The sequence of numbers in the order in which they are written by you in the text of the review at the place of the gaps, write down in the answer sheet No. 1 to the right of the task number B8, starting from the first cell.

“The use by the narrator to describe the blizzard of such a lexical means of expression as _____ ("terrible blizzard", "impenetrable darkness"), gives expressive power to the depicted picture, and such paths as _____ ("pain circled me" in sentence 20) and _____ ("the driver began to scream shrillly, like a woman" in sentence 15), convey the drama of the situation described in the text . A technique such as _____ (in sentence 34) enhances the emotional impact on the reader.

TROPE

Trope is a word or expression used figuratively to create artistic image and achieve greater expressiveness. Pathways include techniques such as epithet, comparison, personification, metaphor, metonymy, sometimes referred to as hyperbolas and litotes. No work of art is complete without tropes. The artistic word is polysemantic; the writer creates images, playing with the meanings and combinations of words, using the environment of the word in the text and its sound - all this makes up the artistic possibilities of the word, which is the only tool of the writer or poet.
Note! When creating a trail, the word is always used in a figurative sense.

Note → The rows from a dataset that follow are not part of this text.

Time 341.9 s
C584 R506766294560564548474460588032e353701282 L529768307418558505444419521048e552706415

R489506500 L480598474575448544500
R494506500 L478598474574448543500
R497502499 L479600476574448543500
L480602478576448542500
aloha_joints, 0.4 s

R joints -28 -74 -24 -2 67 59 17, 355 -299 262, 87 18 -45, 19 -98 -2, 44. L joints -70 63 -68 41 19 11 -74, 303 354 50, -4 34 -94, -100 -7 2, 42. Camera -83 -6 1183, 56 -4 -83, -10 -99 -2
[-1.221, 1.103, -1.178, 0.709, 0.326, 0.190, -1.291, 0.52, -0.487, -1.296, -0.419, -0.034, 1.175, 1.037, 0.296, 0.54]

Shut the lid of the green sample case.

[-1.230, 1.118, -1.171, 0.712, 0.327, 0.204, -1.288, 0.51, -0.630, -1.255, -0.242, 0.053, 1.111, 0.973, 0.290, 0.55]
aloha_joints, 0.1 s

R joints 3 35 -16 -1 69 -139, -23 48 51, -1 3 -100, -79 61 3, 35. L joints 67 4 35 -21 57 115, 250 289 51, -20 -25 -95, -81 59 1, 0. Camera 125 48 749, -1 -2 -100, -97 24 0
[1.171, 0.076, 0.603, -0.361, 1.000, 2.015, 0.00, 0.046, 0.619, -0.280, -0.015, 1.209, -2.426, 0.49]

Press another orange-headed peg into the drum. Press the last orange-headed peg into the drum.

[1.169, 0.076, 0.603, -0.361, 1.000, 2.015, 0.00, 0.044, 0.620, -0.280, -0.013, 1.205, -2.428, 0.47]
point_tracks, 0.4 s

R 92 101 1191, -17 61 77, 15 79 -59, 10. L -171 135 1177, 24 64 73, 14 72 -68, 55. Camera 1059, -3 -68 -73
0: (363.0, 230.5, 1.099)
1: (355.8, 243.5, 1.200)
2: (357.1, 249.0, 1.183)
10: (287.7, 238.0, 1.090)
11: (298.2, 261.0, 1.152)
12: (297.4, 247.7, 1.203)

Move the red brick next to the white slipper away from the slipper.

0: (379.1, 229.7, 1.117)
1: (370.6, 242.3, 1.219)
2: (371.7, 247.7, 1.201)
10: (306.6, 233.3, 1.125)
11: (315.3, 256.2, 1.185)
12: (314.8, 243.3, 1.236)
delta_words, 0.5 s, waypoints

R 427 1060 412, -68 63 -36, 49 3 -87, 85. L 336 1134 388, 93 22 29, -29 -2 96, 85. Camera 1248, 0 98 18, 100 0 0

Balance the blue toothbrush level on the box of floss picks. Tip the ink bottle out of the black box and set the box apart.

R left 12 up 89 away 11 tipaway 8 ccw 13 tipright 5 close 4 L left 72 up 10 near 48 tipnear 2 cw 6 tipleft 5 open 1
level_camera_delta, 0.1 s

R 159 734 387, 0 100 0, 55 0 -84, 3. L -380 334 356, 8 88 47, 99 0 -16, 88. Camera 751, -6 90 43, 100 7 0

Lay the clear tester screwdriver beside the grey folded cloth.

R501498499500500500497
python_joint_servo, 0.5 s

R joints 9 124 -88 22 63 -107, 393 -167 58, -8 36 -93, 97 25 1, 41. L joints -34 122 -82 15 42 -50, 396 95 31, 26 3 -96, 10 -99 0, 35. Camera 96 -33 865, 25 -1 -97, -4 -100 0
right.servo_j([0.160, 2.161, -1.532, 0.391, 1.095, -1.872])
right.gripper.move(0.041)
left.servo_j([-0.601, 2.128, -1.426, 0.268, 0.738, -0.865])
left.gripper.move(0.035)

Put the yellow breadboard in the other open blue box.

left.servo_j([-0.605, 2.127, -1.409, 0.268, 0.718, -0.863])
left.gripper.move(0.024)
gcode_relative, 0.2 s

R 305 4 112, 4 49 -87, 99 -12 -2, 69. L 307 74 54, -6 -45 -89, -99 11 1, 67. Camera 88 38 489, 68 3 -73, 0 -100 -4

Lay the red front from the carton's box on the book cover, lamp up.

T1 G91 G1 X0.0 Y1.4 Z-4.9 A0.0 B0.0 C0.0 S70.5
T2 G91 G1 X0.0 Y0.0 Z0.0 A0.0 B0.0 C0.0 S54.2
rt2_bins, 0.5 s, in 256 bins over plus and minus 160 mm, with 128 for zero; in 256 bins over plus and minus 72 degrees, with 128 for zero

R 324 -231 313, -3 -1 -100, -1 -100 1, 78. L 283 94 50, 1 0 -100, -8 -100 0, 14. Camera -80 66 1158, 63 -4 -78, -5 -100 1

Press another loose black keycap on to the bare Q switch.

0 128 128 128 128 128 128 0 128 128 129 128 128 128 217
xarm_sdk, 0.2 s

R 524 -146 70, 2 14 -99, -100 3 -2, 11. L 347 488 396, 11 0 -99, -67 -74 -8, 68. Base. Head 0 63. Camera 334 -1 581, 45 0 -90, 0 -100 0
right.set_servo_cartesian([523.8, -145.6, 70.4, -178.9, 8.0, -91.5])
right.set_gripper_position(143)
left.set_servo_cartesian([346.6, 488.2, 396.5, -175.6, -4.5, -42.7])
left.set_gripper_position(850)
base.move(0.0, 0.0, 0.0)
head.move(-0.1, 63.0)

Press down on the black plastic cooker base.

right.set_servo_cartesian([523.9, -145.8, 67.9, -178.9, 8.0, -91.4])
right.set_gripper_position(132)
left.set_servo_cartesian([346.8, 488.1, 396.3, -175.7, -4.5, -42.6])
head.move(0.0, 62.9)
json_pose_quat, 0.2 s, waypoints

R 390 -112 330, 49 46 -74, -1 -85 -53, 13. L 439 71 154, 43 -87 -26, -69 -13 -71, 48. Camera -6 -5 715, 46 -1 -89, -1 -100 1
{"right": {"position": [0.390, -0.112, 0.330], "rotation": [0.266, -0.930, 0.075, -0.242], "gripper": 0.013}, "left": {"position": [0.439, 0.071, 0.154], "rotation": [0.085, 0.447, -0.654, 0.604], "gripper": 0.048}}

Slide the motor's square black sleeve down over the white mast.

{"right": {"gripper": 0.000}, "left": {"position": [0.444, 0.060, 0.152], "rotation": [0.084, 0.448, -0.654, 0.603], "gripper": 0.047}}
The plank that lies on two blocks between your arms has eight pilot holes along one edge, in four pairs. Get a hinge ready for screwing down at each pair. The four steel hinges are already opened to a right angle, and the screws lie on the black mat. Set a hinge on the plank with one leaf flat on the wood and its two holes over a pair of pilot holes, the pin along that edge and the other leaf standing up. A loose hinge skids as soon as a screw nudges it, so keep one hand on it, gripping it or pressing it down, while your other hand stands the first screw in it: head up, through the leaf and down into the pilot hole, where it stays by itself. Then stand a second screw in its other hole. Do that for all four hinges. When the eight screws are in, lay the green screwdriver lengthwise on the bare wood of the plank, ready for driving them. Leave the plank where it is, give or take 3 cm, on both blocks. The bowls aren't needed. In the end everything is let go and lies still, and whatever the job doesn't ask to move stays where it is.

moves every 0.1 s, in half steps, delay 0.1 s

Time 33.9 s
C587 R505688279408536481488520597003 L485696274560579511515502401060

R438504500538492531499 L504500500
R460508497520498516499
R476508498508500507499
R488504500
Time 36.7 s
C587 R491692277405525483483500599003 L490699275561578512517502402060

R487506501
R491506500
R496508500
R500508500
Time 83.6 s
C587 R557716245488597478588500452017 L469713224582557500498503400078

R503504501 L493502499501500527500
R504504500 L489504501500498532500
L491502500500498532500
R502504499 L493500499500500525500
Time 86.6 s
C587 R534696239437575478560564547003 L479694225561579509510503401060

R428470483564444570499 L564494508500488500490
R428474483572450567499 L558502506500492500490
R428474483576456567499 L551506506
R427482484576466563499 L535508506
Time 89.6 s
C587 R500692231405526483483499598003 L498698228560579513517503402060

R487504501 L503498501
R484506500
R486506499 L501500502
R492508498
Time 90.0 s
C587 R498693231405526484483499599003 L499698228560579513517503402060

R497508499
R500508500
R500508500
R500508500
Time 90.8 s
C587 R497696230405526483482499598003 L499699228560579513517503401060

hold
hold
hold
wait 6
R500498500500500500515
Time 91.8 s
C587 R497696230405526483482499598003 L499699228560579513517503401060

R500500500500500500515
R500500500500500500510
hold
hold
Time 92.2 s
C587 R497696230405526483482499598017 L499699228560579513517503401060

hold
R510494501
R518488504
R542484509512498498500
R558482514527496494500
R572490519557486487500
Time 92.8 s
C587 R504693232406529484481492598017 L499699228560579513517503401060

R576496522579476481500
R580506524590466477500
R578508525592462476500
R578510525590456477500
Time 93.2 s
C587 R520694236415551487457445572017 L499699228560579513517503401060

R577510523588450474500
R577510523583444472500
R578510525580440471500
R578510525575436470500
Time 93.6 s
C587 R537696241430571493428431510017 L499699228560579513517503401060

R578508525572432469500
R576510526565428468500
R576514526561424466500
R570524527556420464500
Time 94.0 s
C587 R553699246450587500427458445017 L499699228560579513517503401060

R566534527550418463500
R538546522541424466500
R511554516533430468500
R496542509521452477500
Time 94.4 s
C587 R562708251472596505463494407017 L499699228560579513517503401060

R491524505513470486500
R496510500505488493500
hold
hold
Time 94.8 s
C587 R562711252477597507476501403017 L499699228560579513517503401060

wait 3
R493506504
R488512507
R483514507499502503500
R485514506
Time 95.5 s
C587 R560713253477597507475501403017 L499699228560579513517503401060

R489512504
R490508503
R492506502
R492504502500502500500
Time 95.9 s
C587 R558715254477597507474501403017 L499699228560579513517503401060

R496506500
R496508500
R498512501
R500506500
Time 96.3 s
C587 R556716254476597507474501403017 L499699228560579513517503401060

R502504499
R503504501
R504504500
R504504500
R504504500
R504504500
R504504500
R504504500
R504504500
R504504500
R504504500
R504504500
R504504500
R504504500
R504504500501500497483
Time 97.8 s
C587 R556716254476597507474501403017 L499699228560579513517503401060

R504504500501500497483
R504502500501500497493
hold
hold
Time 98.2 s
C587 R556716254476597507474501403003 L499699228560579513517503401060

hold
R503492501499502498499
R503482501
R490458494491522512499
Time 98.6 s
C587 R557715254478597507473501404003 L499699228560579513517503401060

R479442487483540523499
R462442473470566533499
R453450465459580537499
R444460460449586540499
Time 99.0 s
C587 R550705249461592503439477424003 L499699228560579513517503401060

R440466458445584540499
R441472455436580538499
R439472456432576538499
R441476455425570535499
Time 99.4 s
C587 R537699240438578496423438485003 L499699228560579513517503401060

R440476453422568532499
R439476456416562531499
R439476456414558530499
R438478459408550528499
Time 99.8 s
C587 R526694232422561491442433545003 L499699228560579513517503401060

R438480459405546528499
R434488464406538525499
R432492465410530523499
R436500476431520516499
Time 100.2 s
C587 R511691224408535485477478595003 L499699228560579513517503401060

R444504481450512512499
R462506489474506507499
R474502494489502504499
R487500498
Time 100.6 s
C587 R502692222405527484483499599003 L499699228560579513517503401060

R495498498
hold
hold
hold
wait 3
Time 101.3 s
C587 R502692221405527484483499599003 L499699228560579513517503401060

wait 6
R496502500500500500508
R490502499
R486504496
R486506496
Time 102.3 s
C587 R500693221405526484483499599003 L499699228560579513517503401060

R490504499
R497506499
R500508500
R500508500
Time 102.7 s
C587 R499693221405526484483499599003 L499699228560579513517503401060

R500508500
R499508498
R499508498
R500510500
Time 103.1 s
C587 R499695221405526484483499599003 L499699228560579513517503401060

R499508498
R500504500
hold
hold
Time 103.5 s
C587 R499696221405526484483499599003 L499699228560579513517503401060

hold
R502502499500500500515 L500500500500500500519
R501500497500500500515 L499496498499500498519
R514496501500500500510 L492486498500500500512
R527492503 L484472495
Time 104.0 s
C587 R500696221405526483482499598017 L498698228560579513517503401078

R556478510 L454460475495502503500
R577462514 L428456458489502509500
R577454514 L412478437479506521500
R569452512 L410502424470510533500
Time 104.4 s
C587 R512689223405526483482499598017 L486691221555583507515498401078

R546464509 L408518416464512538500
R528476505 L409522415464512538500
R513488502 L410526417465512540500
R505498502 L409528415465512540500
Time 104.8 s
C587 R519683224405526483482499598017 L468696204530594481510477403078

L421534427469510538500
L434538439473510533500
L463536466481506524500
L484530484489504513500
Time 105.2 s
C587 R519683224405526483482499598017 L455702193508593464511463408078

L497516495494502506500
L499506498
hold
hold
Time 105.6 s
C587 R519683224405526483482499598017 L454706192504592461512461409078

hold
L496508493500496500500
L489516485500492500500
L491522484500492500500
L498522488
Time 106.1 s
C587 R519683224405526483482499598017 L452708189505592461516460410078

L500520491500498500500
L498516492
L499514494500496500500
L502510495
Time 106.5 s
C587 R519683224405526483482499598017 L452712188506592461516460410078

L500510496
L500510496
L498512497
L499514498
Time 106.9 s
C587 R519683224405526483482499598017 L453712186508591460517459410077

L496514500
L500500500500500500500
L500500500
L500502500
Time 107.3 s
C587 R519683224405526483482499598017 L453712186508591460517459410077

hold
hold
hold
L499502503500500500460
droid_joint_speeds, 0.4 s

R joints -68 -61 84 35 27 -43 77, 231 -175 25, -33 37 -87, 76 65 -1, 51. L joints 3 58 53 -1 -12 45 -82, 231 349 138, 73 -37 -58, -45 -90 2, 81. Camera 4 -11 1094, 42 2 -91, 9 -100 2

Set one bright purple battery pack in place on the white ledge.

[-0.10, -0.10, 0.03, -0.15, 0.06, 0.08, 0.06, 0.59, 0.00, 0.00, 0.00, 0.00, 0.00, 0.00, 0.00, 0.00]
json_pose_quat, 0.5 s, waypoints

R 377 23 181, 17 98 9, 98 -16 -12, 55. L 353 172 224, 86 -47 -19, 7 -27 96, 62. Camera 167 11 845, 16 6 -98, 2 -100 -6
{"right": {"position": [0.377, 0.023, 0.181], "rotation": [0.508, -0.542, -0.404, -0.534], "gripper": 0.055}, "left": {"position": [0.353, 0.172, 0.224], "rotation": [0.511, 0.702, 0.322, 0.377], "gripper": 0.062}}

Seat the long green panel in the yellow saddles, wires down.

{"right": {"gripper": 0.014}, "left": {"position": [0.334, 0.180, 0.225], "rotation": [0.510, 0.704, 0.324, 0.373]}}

Consider different types trails:

EPITHET(Greek Epitheton, attached) - this is one of the tropes, which is an artistic, figurative definition. An epithet can be:
adjectives: gentle face (S. Yesenin); these poor villages, this meager nature ... (F. Tyutchev); transparent maiden (A. Blok);
participles: edge abandoned(S. Yesenin); frantic dragon (A. Blok); takeoff radiant(M. Tsvetaeva);
nouns, sometimes together with their surrounding context: Here he is, leader without squad(M. Tsvetaeva); My youth! My dove is swarthy!(M. Tsvetaeva).

Each epithet reflects the uniqueness of the author's perception of the world, therefore it necessarily expresses some kind of assessment and has a subjective meaning: a wooden shelf is not an epithet, so there is no artistic definition, a wooden face is an epithet that expresses the impression of the interlocutor speaking about the facial expression, that is, creating an image.
There are stable (permanent) folklore epithets: remote burly kind well done, clear the sun, as well as tautological, that is, epithets-repetitions that have the same root with the word being defined: Oh you, grief is bitter, boredom is boring, mortal! (A. Blok).

IN work of art An epithet can perform various functions:

  • characterize the subject: shining eyes, eyes diamonds;
  • create atmosphere, mood: gloomy morning;
  • convey the attitude of the author (narrator, lyrical hero) to the subject being characterized: "Where will our prankster"(A. Pushkin);
  • combine all previous functions in equal proportions (in most cases, the use of the epithet).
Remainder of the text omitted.